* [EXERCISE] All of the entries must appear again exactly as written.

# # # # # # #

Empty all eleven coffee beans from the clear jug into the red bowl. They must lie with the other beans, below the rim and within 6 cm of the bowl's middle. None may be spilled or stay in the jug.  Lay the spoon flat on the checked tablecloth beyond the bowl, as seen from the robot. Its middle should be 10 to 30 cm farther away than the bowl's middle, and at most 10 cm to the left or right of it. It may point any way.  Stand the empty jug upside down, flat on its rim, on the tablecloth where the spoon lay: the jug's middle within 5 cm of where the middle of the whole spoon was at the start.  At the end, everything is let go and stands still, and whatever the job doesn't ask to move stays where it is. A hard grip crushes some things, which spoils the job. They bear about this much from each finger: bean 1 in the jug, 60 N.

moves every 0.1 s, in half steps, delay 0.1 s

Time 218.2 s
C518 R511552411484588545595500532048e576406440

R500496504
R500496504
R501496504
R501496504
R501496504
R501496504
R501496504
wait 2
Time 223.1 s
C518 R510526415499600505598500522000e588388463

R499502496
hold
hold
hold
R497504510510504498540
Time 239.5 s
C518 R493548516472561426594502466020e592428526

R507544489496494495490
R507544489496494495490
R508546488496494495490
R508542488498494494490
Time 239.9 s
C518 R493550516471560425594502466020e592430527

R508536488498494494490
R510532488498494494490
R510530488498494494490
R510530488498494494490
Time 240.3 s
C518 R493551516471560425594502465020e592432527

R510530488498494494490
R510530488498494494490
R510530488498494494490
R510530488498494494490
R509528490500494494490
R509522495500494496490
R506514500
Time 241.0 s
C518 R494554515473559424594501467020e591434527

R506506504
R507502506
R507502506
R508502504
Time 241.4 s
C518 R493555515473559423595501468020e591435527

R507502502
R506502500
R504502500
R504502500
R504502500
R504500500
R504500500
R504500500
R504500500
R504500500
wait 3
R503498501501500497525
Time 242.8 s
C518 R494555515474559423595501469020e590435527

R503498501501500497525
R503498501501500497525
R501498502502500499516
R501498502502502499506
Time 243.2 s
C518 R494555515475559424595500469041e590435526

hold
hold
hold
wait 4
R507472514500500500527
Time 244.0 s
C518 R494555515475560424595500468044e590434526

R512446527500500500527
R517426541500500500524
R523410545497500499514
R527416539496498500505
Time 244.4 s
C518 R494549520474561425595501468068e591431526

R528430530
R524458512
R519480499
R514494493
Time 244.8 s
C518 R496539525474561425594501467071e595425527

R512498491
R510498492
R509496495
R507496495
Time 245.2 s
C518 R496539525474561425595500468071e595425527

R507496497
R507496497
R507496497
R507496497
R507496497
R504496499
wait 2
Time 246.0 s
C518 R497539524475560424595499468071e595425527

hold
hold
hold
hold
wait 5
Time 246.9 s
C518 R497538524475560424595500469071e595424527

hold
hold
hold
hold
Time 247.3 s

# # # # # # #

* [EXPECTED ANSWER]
Empty all eleven coffee beans from the clear jug into the red bowl. They must lie with the other beans, below the rim and within 6 cm of the bowl's middle. None may be spilled or stay in the jug.  Lay the spoon flat on the checked tablecloth beyond the bowl, as seen from the robot. Its middle should be 10 to 30 cm farther away than the bowl's middle, and at most 10 cm to the left or right of it. It may point any way.  Stand the empty jug upside down, flat on its rim, on the tablecloth where the spoon lay: the jug's middle within 5 cm of where the middle of the whole spoon was at the start.  At the end, everything is let go and stands still, and whatever the job doesn't ask to move stays where it is. A hard grip crushes some things, which spoils the job. They bear about this much from each finger: bean 1 in the jug, 60 N.

moves every 0.1 s, in half steps, delay 0.1 s

Time 218.2 s
C518 R511552411484588545595500532048e576406440

R500496504
R500496504
R501496504
R501496504
R501496504
R501496504
R501496504
wait 2
Time 223.1 s
C518 R510526415499600505598500522000e588388463

R499502496
hold
hold
hold
R497504510510504498540
Time 239.5 s
C518 R493548516472561426594502466020e592428526

R507544489496494495490
R507544489496494495490
R508546488496494495490
R508542488498494494490
Time 239.9 s
C518 R493550516471560425594502466020e592430527

R508536488498494494490
R510532488498494494490
R510530488498494494490
R510530488498494494490
Time 240.3 s
C518 R493551516471560425594502465020e592432527

R510530488498494494490
R510530488498494494490
R510530488498494494490
R510530488498494494490
R509528490500494494490
R509522495500494496490
R506514500
Time 241.0 s
C518 R494554515473559424594501467020e591434527

R506506504
R507502506
R507502506
R508502504
Time 241.4 s
C518 R493555515473559423595501468020e591435527

R507502502
R506502500
R504502500
R504502500
R504502500
R504500500
R504500500
R504500500
R504500500
R504500500
wait 3
R503498501501500497525
Time 242.8 s
C518 R494555515474559423595501469020e590435527

R503498501501500497525
R503498501501500497525
R501498502502500499516
R501498502502502499506
Time 243.2 s
C518 R494555515475559424595500469041e590435526

hold
hold
hold
wait 4
R507472514500500500527
Time 244.0 s
C518 R494555515475560424595500468044e590434526

R512446527500500500527
R517426541500500500524
R523410545497500499514
R527416539496498500505
Time 244.4 s
C518 R494549520474561425595501468068e591431526

R528430530
R524458512
R519480499
R514494493
Time 244.8 s
C518 R496539525474561425594501467071e595425527

R512498491
R510498492
R509496495
R507496495
Time 245.2 s
C518 R496539525474561425595500468071e595425527

R507496497
R507496497
R507496497
R507496497
R507496497
R504496499
wait 2
Time 246.0 s
C518 R497539524475560424595499468071e595425527

hold
hold
hold
hold
wait 5
Time 246.9 s
C518 R497538524475560424595500469071e595424527

hold
hold
hold
hold
Time 247.3 s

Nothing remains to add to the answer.